At the end of World War II, the Soviet Union to its surprise and delight found itself in control of a huge swath of territory in Eastern Europe, and Stalin and his secret police set out to convert a dozen radically different countries to Communism. In the long-awaited follow-up to her Pulitzer Prize-winning Gulag, acclaimed journalist Anne Applebaum delivers a groundbreaking history of how Communism took over Eastern Europe after World War II and transformed in frightening fashion the individuals who came under its sway.  

In Iron Curtain: The Crushing of Eastern Europe, 1945-56, Applebaum describes how the Communist regimes of Eastern Europe were created and what daily life was like once they were complete. She draws on newly opened East European archives, interviews, and personal accounts translated for the first time to portray in devastating detail the dilemmas faced by millions of individuals trying to adjust to a way of life that challenged their every belief and took away everything they had accumulated.  

Today the Soviet Bloc is a lost civilization, one whose cruelty, paranoia, bizarre morality, and strange aesthetics Applebaum captures in the electrifying pages of Iron Curtain. Among other questions, she will discuss how studying the repressive tactics employed by the Soviets in the immediate post-War period can help to illuminate the challenges faced by civil society in today’s authoritarian regimes. 

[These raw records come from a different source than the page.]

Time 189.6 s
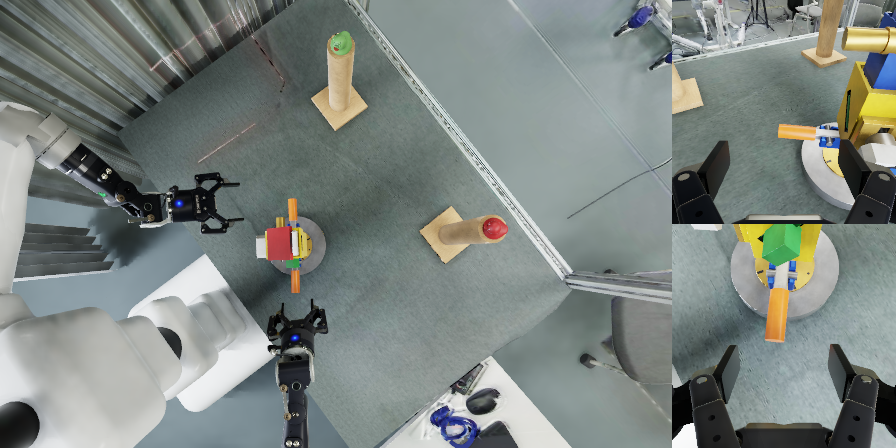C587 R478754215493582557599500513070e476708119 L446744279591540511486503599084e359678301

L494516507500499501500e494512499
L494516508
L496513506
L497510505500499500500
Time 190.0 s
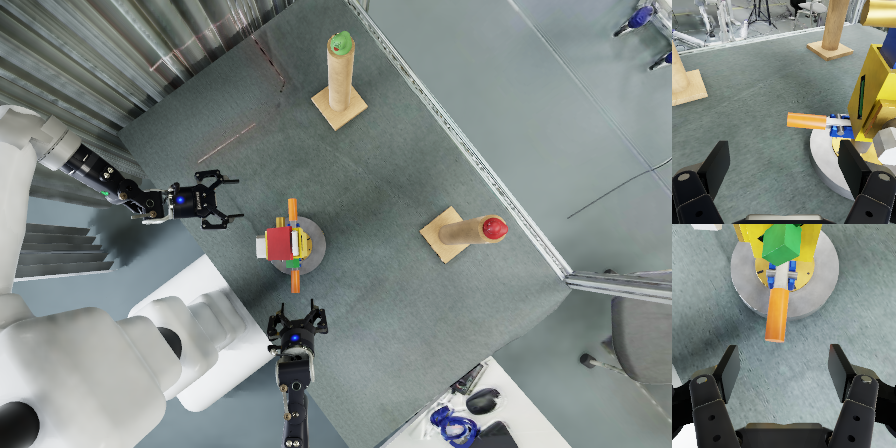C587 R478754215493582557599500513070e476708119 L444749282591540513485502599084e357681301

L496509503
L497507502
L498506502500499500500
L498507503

The International Forum for Democratic Studies at the National Endowment for Democracy cordially invites you to celebrate the publication of Iron Curtain: The Crushing of Eastern Europe, 1945-56, featuring Anne Applebaum, Columnist, Washington Post and Slate, Director of Political Studies, Legatum Institute. Moderated by Christopher Walker, International Forum for Democratic Studies.

Thursday, November 29, 2012. 4:00–5:30 p.m. NED, 1025 F. Street, N.W., Suite 800, Washington, D.C. 20004 Telephone: 202-378-9675 RSVP here (acceptances only) with name and affiliation by Tuesday, November 27. 

Anne Applebaum is the Director of Political Studies at the Legatum Institute. She is also a columnist for the Washington Post and Slate, and the author of several books, including Gulag: A History, which won the 2004 Pulitzer Prize for non-fiction as well as other awards. Since 1989, her journalism has frequently focused on the politics of transition in Russia, central Europe, and other former communist states, but she has also written extensively about British, American, and European politics and international relations. She is a former member of the Washington Post editorial board, a former deputy editor of the Spectator magazine, a former political editor of the Evening Standard, and a former Warsaw correspondent of the Economist. Her work also appears regularly in the New York Review of Books, Foreign Policy, the New Republic, the Daily Telegraph, and many other UK and US publications. She is married to Radek Sikorski, the Minister of Foreign Affairs of Poland.